The year 1776 also saw the publication of two very significant books. Adam Smith, a Glasgow professor, published The Wealth of Nations, which provided the basis for modern economic theory (an achievement marked by his appearance on the £20 note in 2007). Smith argued the case for the free trade that was to become the ideology of the nineteenth-century British state and economy. This was the cause of much prosperity, in Britain and around the world, as well as of some hardship on the part of those who suffered from the greater international trade and economic specialization that resulted.
Also published were the first volumes of the Decline and Fall of the Roman Empire by Edward Gibbon, an enlightened MP. In place of a cyclical theory of history, Gibbon’s work suggested that progress was possible, and claimed that it was not inevitable that a fresh wave of barbarians would destroy Britain as had happened in Rome. He also argued that even if new barbarians brought down European civilization, it had already been reborn on the other side of the Atlantic.
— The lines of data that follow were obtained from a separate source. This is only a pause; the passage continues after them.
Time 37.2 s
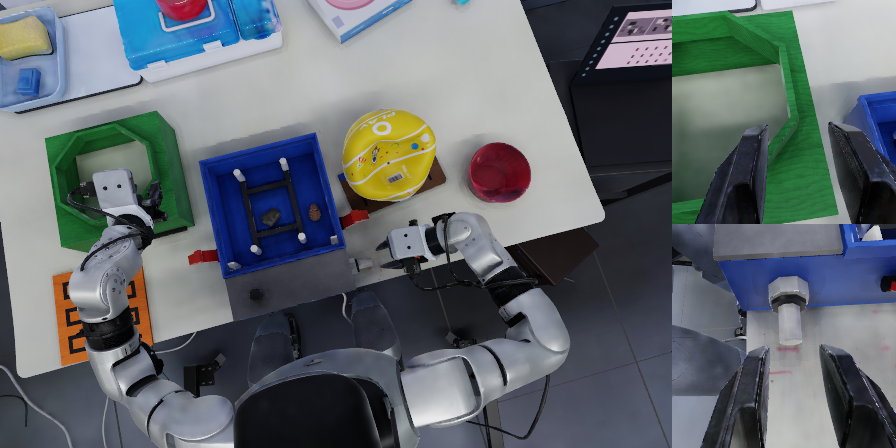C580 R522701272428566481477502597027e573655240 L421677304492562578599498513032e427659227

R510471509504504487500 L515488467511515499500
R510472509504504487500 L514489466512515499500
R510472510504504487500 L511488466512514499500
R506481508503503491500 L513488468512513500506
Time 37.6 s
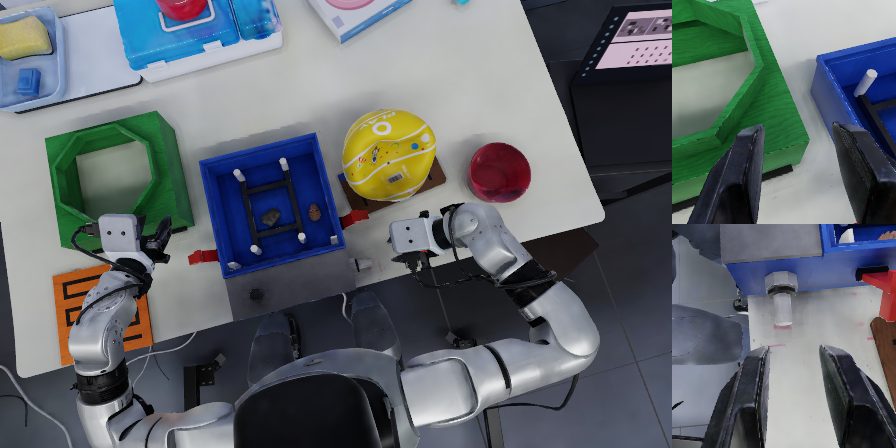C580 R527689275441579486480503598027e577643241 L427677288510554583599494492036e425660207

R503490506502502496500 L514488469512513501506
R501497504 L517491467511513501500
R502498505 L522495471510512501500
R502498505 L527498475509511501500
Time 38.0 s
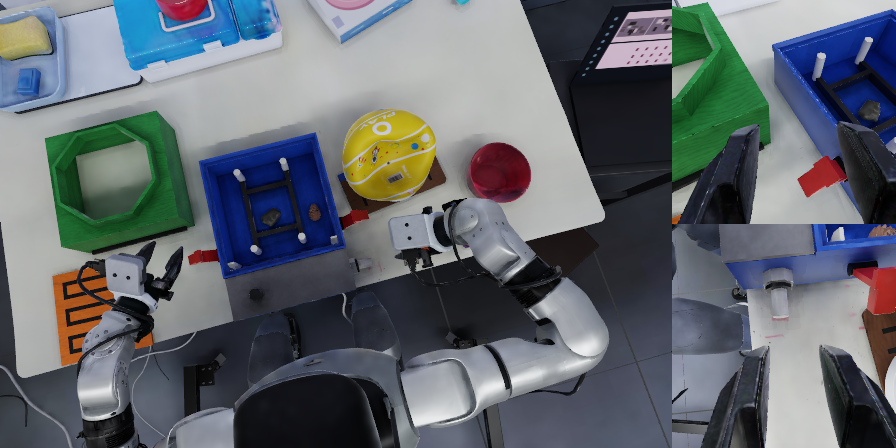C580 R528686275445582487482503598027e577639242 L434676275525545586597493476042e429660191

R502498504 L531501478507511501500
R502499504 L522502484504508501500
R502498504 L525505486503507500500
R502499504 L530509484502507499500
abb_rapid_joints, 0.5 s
1756 Start of the Seven Years War. Britain suffered a national crisis as France was victorious in North America and the Mediterranean. Britain’s humiliating failure to relieve a besieged garrison in Minorca led eventually to the court martial and execution of Admiral Byng. The government of the duke of Newcastle fell. William Pitt the Elder became the secretary of state.
1759 Year of Victories. The navy defeated French invasion fleets at Lagos and in Quiberon Bay, gaining naval mastery. British forces achieved several other major successes, including, crucially, James Wolfe’s capture of Quebec. In Europe, British troops defeated the French at the battle of Minden and the ‘bells of victory’ rang out across Britain.
1763 Peace of Paris. This marked the end of the Seven Years War – with Britain victorious, winning major territorial gains from France and Spain, including New France (Canada) and Florida. Britain was now seen as the leading oceanic power and the anxieties of a few years earlier about the risks of French invasion were over.
1769 Watt’s patent for an improved steam engine. James Watt’s design was a major improvement on the earlier Newcomen steam engines. The first to perfect the separate condenser for the steam engine, Watt produced a machine that was more energy efficient and therefore less expensive to run. In the 1780s, he patented further innovations that gave a comparative uniformity of rotary motion, and thus increased the capacity of steam engines to drive industrial machinery.
1784 William Pitt the Younger wins in a crucial general election. Chosen as prime minister in 1783 by King George III, against the wishes of the Whig majority in the House of Commons, Pitt’s success ended the political crisis. It ushered in a period of calmer parliamentary and ministerial politics that was to be reaffirmed by his electoral victories in 1790 and 1797. Pitt understood the need for sound finances. His prudent fiscal management and a growth in overseas trade stabilized government finances.
1788–9 Regency Crisis. The recovery of George III ended the crisis caused by his attack of porphyria, which had been thought to betoken the onset of insanity. This prevented the creation of a regency and a Whig ministry. Pitt and his system were thus preserved, and stability was reaffirmed.
1793 Britain and the French Revolutionary War. Anxious about French moves in the Low Countries, Britain joined a coalition against France. This, however, was to be unsuccessful, and also increased domestic discontent. Meanwhile, the opening of the Monkland Canal stimulated the development of the Lanarkshire coalfield in order to serve the rapidly growing Glasgow market.